Aqui não se faz catecismo; é um
projeto social onde tutsis, hutus, católicos, protestantes e muçulmanos, burundineses,
ruandeses, congoleses e tanzanianos, ricos e pobres, rapazes e moças aprendem a passar
seu tempo uns ao lado dos outros. Viver juntos não é simples nesta realidade – lembra
ele: “Significa mudar a mentalidade, a cabeça, mudar o coração, entreter relações,
conseguir conversar sobre as coisas do dia a dia, e manter esta atitude”.
Na
prática, o Centro abre aos jovens de 16 a 30 anos esta possibilidade. Aqui todos podem
vir, dos 6 bairros de Kamenge, gratuitamente, e aprender a usar um computador no cyber-espaço,
ter aulas de italiano, árabe, inglês; canto e dança. Existe uma biblioteca de verdade,
um sala de cinema de 350 cadeiras e 500 lugares em pé. De manhã, são projetados documentários;
à tarde, filmes de longa-metragem. Campos de futebol, tênis, volley e basquete..
com 30 atividades por dia, os jovens vão se ‘acostumando’ a estar juntos. É este o
objetivo: assimilar como deixar para trás rancores de anos de guerras e lado a lado,
expressar seu desejo de convivência. É uma formação lenta, entra na cabeça através
de experiências cotidianas, requer tempo. “Mudar o coração é muito difícil, mas nós
estamos conseguindo” – diz Padre Claudio.
Mas quanto custa isso manter este
espaço aberto todos os dias, da 8h às 20? Luz, gás, água, manutenção, animadores e
funcionários contratados? De 450 a 500 mil euros por ano, e o maior desafio é encontrar
esse dinheiro para continuar. O projeto nasceu para fazer este tipo de trabalho, a
convivência entre os jovens, e inventar atividades paralelas para mantê-lo desvirtuaria
seu sentido.
A cada ano, de 70 a 80 pessoas por ano vêm da Europa ao Centro
para passar um tempo. Todos se entusiasmam, mas poucos abrem as carteiras para doar.

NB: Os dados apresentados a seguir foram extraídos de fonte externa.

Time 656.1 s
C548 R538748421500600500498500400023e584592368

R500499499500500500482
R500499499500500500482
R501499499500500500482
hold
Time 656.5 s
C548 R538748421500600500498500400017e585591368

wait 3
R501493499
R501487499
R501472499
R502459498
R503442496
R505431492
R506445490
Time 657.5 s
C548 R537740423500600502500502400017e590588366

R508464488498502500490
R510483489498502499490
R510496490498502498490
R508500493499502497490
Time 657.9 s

Hoje – explica Pe. Claudio – o momento é difícil, a maioria das pessoas não doa dinheiro
para comprar bolas, filmes, livros para os jovens, porque não têm uma resposta imediata.

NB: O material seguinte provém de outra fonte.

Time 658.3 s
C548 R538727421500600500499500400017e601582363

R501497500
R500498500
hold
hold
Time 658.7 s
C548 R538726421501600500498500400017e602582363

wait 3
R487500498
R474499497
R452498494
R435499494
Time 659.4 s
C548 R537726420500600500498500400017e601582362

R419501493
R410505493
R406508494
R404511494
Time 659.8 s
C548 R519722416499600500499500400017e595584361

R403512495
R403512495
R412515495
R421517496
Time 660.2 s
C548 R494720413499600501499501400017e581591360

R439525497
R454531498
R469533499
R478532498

“Nós a vemos e sofremos muito por isso. Se não se dá ao jovem o mínimo para que seja
jovem, ele vai se lembrar disso e cobrará, dia após dia, a sua juventude perdida”.

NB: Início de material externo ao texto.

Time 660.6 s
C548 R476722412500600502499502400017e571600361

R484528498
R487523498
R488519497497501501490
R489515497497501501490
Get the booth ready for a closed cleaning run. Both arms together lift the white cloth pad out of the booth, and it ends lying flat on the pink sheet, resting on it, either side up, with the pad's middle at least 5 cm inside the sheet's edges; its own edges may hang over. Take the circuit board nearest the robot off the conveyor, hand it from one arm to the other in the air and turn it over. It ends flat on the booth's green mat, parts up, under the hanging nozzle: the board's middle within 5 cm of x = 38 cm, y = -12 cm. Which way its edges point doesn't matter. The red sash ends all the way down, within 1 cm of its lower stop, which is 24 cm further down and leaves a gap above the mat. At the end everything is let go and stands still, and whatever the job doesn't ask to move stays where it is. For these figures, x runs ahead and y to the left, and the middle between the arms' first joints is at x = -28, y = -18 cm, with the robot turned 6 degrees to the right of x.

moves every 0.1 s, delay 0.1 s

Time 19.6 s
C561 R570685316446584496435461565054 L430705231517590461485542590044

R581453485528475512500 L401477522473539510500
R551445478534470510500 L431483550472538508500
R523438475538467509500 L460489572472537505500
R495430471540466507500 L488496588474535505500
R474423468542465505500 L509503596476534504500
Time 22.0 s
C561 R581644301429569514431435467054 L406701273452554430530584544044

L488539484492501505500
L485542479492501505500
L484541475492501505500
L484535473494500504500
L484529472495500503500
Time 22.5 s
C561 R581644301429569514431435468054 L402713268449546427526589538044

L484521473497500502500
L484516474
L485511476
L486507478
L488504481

O xaveriano conta que uma vez veio uma senhora que, querendo fazer um elogio, disse:
“Vocês tratam estes negros como italianos”. Existe ainda a mentalidade que aos negros
se deve dar o mínimo, somente aquilo que não interessa, mas este não é o nosso método.
Como sempre, quem ajuda são os amigos, as ONGs, a Caritas, a Conferência Episcopal
Italiana.
Pe. Claudio não se desanima e é orgulhoso deste trabalho: com 40
jovens animadores contratados, crescidos aqui, seu projeto se alastrou e hoje está
em todos os bairros da zona norte: em postos de saúde, escolas de todos os graus,
nos clubes anti-aids, comunidades religiosas, e até em quarteis, porque todos devem
aprender a estar juntos, a se sentirem iguais. Seu ponto de encontro é a reconciliação.
Muitos destes jovens mataram ou cometeram violências contra seus irmãos. Quando o
Centro foi aberto, poucos meses antes do golpe de Estado que deflagrou a guerra, teve
que ficar fechado por 4 meses, porque ninguém podia vir. Combatia-se 24h por dia:
jaziam aqui ao redor milhares de mortos, e quadrilhas armavam os jovens, incitando-os
a lutar. Assim, pouco após a sua criação, em 1995, o Centro se transformou em hospital
de guerra onde a ONG “Médicos sem Fronteiras” curava centenas de feridos, tutsis e
hutus, juntos.
Hoje falamos da experiência do Centro de Jovens de Kamenge,
onde homens e mulheres de boa vontade, como muitos outros no mundo inteiro, trabalham
e sonham um futuro diferente, sem a certeza de consegui-lo. O certo é que podemos
realizar pequenos ou grandes gestos no nosso cotidiano, lutar pelo diálogo, a paz
e a reconciliação. Sonhar um mundo de irmãos e irmãs unidos não é uma utopia. Pelo
menos vendo a partir daqui, de Kamenge.